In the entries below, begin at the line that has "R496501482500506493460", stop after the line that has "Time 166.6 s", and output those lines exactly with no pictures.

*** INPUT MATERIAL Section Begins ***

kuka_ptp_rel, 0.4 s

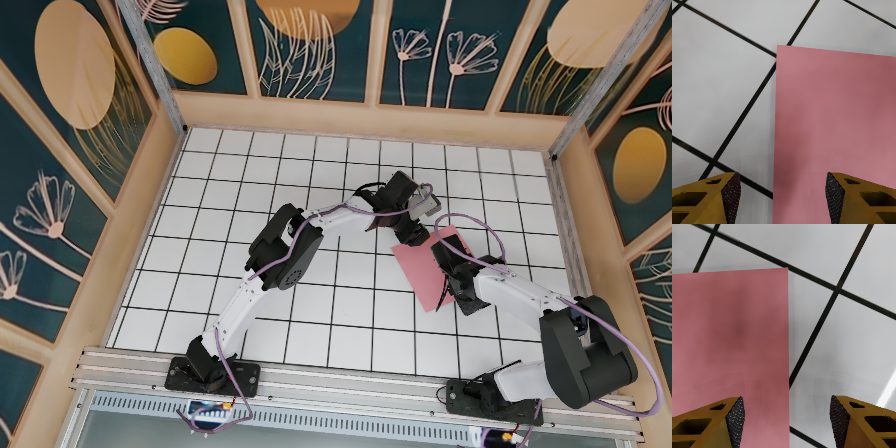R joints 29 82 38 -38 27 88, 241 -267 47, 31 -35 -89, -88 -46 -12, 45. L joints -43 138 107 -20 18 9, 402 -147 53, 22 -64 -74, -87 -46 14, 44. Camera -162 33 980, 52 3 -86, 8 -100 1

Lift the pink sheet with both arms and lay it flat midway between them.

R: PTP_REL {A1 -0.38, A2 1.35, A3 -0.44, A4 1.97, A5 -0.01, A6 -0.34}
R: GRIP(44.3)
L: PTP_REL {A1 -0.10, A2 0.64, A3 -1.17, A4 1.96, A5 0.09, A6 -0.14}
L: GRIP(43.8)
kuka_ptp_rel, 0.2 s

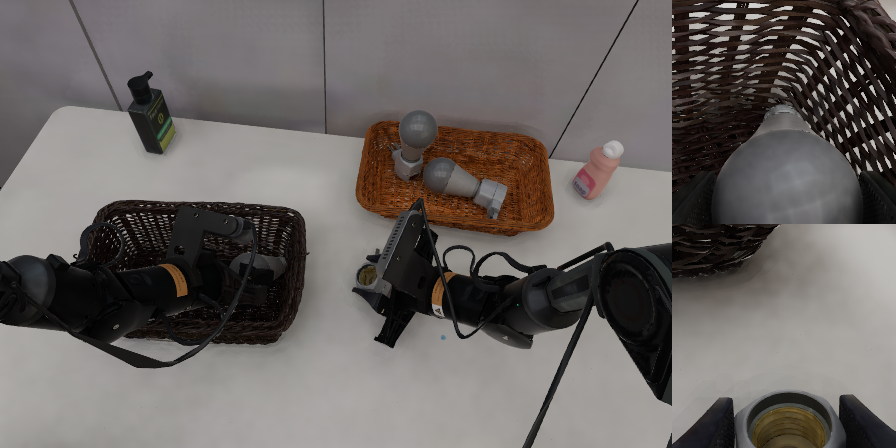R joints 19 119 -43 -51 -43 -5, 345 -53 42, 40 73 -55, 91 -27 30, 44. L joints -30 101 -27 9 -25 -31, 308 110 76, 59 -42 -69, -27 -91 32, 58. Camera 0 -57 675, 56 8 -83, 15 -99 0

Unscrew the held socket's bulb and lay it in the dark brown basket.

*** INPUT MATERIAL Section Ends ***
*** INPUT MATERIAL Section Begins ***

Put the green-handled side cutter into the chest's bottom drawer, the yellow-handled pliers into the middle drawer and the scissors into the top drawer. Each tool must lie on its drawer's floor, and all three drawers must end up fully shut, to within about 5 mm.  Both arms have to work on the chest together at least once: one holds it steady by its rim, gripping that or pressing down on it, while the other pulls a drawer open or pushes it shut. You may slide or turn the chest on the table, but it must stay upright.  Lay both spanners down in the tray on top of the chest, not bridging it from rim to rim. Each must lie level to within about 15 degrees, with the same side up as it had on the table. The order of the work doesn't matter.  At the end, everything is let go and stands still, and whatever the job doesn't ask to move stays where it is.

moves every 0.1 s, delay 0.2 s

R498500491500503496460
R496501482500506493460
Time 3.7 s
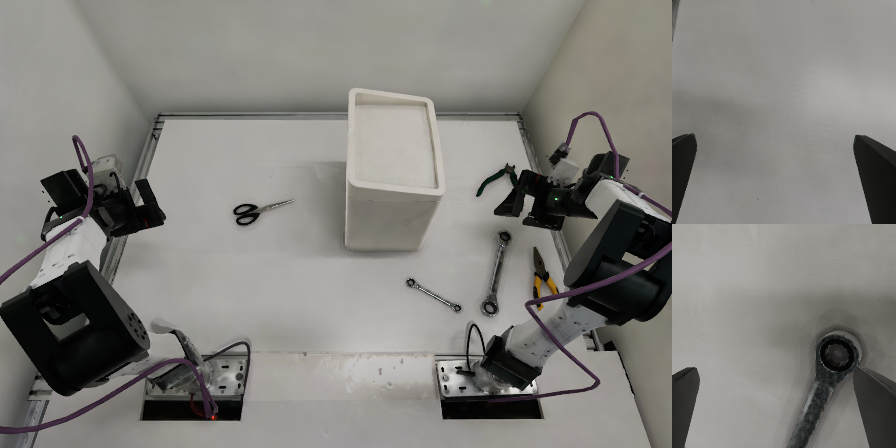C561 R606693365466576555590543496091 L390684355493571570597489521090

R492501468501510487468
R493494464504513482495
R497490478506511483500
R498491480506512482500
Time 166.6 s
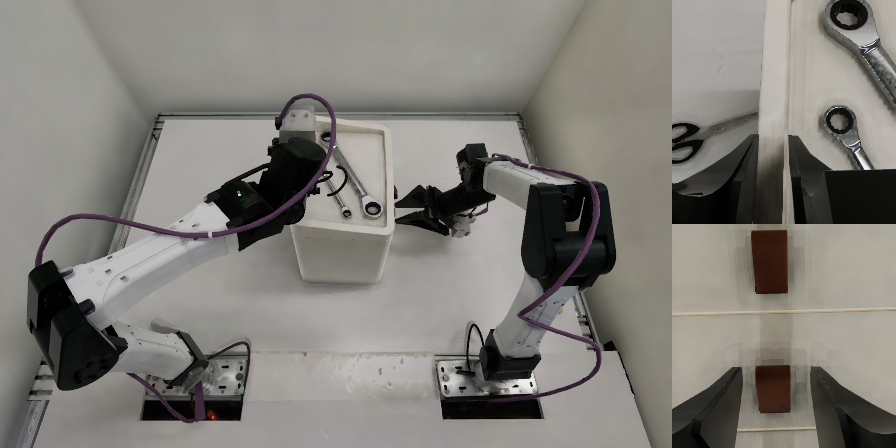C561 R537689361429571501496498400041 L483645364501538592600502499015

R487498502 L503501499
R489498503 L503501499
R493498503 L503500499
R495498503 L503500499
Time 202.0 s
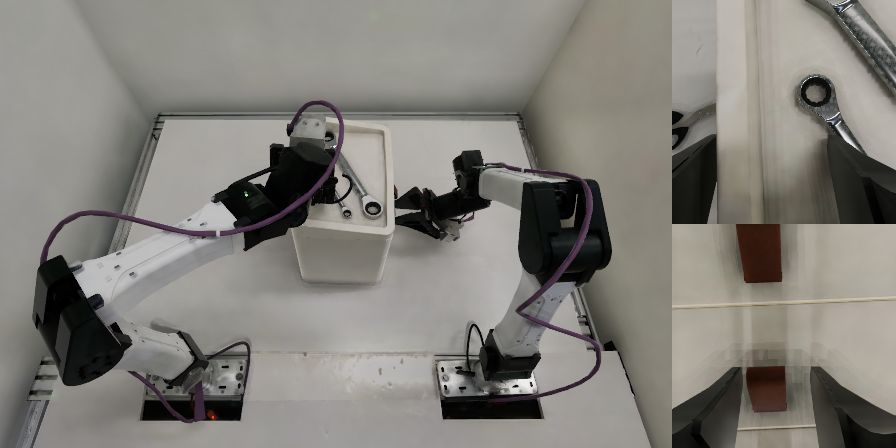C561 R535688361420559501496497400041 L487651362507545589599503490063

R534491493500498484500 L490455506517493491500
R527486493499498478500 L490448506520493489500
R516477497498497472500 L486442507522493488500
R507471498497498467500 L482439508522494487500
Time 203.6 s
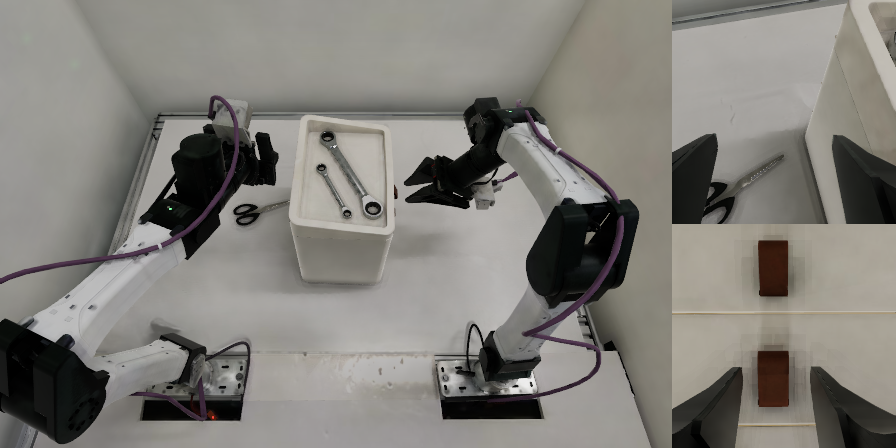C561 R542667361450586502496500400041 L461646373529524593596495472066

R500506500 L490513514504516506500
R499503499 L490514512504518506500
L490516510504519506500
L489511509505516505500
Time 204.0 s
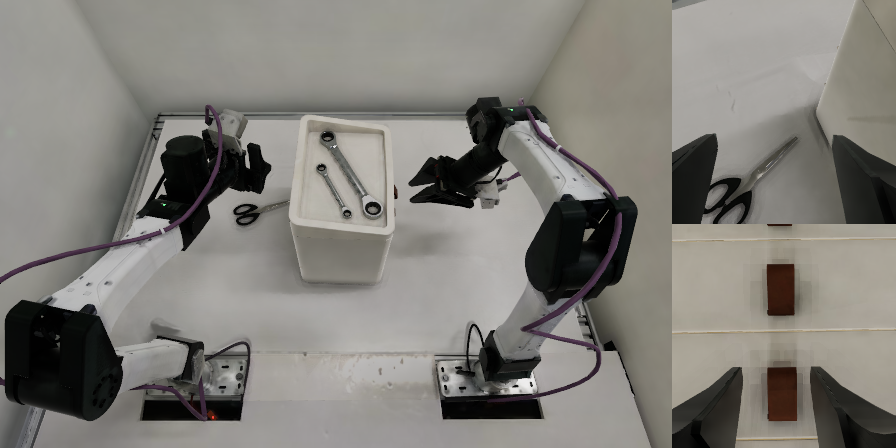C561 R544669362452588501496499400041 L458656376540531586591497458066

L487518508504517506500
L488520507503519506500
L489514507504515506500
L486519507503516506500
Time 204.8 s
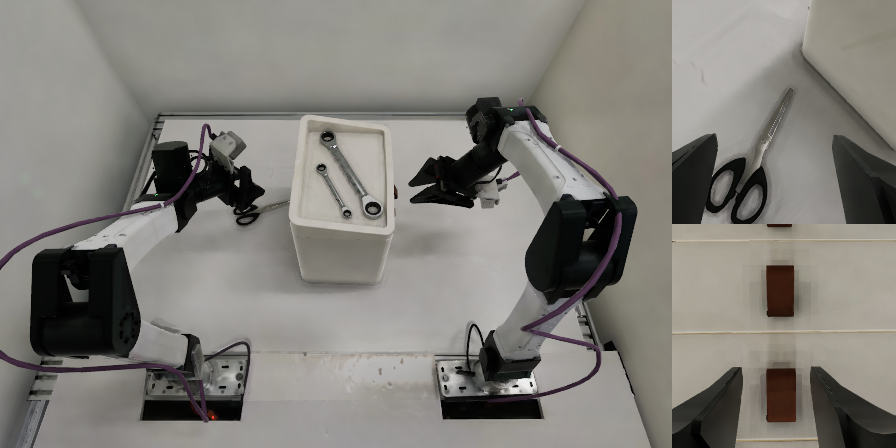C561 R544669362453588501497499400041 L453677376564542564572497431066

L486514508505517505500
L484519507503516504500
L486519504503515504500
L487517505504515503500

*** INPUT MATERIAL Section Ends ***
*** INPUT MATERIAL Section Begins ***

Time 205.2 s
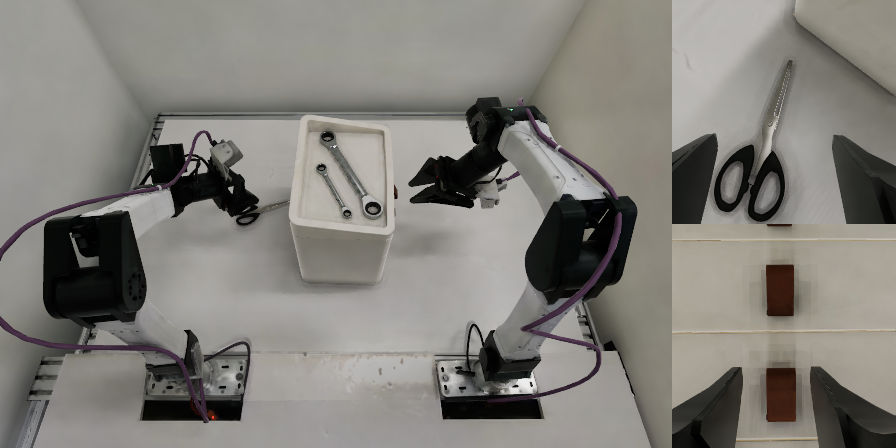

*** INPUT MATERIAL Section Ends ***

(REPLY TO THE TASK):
R496501482500506493460
Time 3.7 s
C561 R606693365466576555590543496091 L390684355493571570597489521090

R492501468501510487468
R493494464504513482495
R497490478506511483500
R498491480506512482500
Time 166.6 s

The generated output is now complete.